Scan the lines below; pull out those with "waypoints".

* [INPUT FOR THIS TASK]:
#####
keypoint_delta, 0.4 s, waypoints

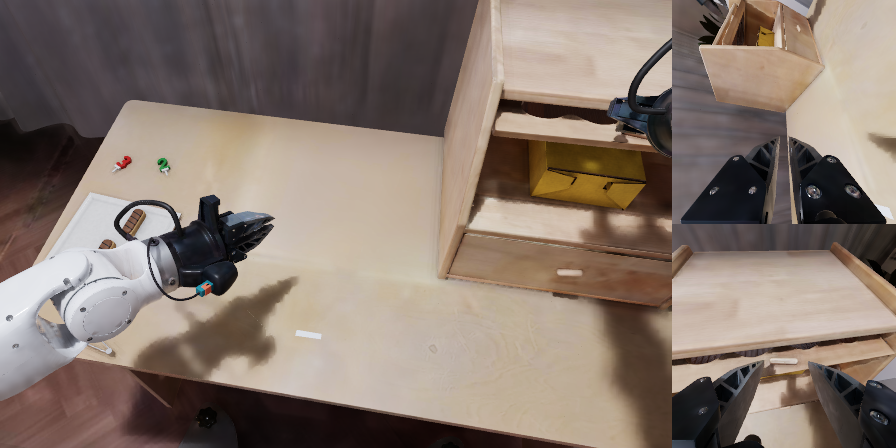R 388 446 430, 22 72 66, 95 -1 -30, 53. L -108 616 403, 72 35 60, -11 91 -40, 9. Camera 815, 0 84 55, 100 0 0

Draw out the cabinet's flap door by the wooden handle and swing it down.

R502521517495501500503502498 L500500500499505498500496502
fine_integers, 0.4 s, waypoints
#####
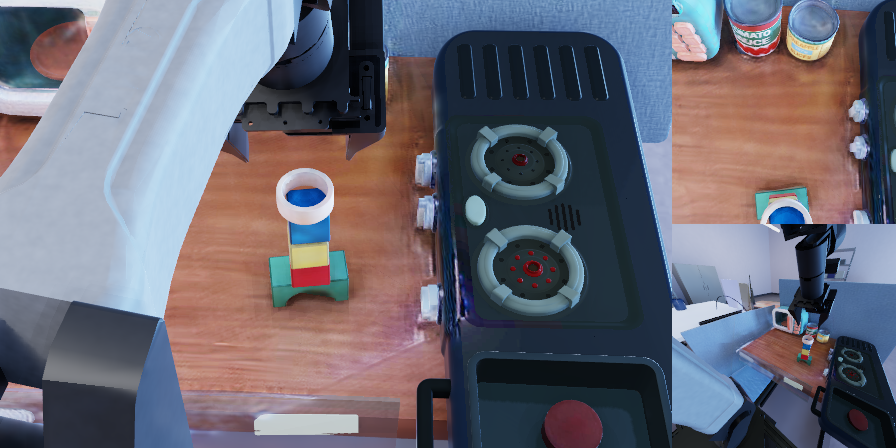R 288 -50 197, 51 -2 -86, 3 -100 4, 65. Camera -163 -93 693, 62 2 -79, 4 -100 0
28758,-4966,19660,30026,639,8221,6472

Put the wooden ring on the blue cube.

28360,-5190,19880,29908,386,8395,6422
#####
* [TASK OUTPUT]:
keypoint_delta, 0.4 s, waypoints
fine_integers, 0.4 s, waypoints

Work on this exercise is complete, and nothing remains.